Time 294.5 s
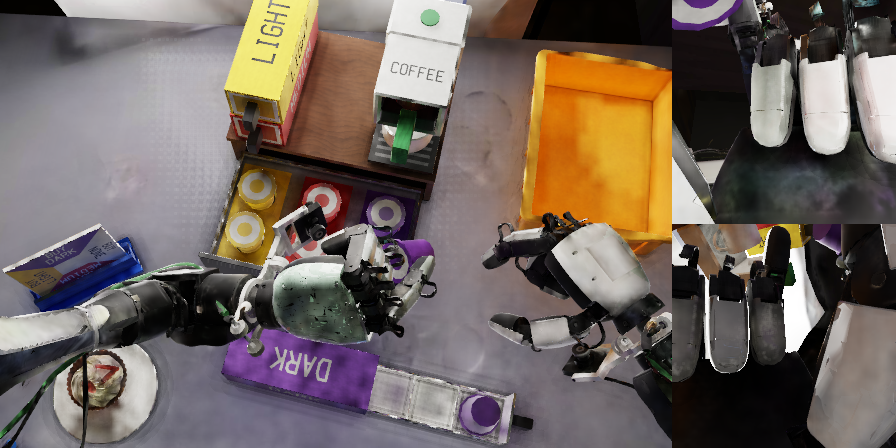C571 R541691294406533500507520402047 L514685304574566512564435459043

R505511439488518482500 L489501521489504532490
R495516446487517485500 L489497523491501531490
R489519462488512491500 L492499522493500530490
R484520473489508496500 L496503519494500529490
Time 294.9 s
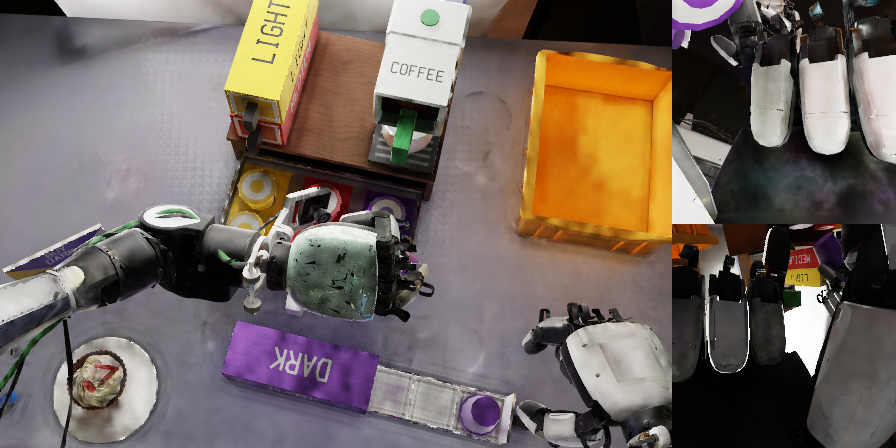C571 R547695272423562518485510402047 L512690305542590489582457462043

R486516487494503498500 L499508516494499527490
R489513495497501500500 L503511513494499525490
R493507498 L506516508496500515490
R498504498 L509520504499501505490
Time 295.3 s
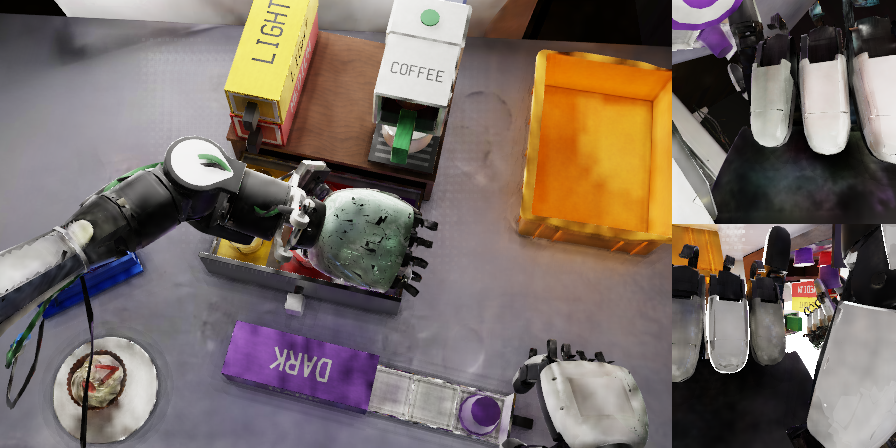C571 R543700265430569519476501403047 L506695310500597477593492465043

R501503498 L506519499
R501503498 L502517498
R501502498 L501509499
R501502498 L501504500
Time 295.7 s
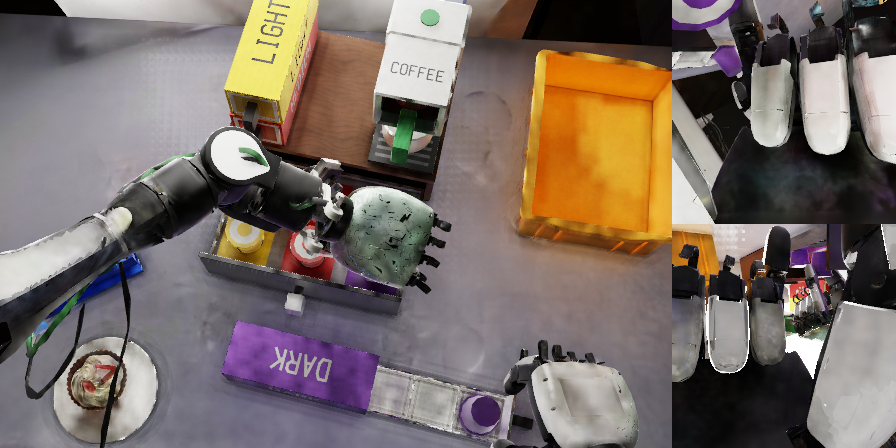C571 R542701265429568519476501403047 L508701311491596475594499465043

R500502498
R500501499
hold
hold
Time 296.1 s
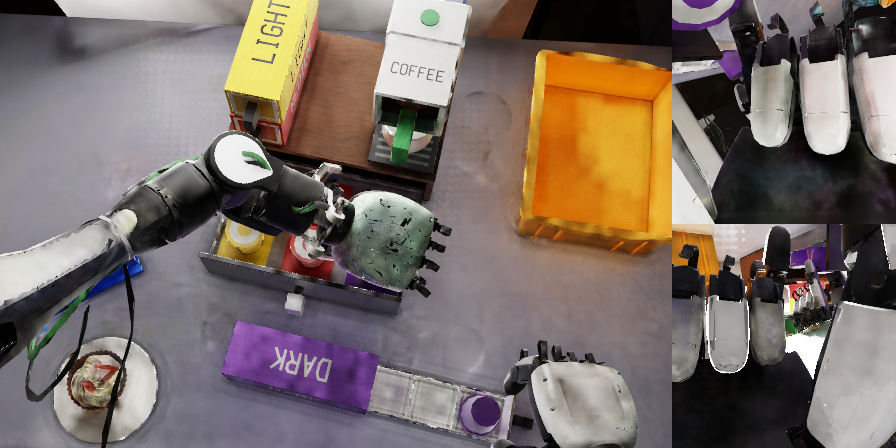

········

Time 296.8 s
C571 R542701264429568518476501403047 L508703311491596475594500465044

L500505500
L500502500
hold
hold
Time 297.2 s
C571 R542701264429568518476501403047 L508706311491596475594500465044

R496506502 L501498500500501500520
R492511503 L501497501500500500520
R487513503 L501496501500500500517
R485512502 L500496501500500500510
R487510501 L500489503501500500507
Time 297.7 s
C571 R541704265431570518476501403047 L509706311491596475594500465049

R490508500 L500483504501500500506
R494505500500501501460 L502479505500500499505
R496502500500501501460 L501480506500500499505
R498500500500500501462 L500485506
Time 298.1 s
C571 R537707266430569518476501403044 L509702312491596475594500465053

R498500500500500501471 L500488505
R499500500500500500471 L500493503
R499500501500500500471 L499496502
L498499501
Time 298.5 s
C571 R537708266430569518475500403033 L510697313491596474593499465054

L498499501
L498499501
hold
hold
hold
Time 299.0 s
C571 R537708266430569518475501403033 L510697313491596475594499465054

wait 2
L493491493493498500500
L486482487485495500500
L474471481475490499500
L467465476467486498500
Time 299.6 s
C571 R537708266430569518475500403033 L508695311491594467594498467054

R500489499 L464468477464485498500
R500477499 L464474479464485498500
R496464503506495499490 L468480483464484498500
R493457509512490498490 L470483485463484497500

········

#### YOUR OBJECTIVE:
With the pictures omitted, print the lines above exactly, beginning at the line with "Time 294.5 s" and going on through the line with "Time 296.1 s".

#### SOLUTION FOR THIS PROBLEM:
Time 294.5 s
C571 R541691294406533500507520402047 L514685304574566512564435459043

R505511439488518482500 L489501521489504532490
R495516446487517485500 L489497523491501531490
R489519462488512491500 L492499522493500530490
R484520473489508496500 L496503519494500529490
Time 294.9 s
C571 R547695272423562518485510402047 L512690305542590489582457462043

R486516487494503498500 L499508516494499527490
R489513495497501500500 L503511513494499525490
R493507498 L506516508496500515490
R498504498 L509520504499501505490
Time 295.3 s
C571 R543700265430569519476501403047 L506695310500597477593492465043

R501503498 L506519499
R501503498 L502517498
R501502498 L501509499
R501502498 L501504500
Time 295.7 s
C571 R542701265429568519476501403047 L508701311491596475594499465043

R500502498
R500501499
hold
hold
Time 296.1 s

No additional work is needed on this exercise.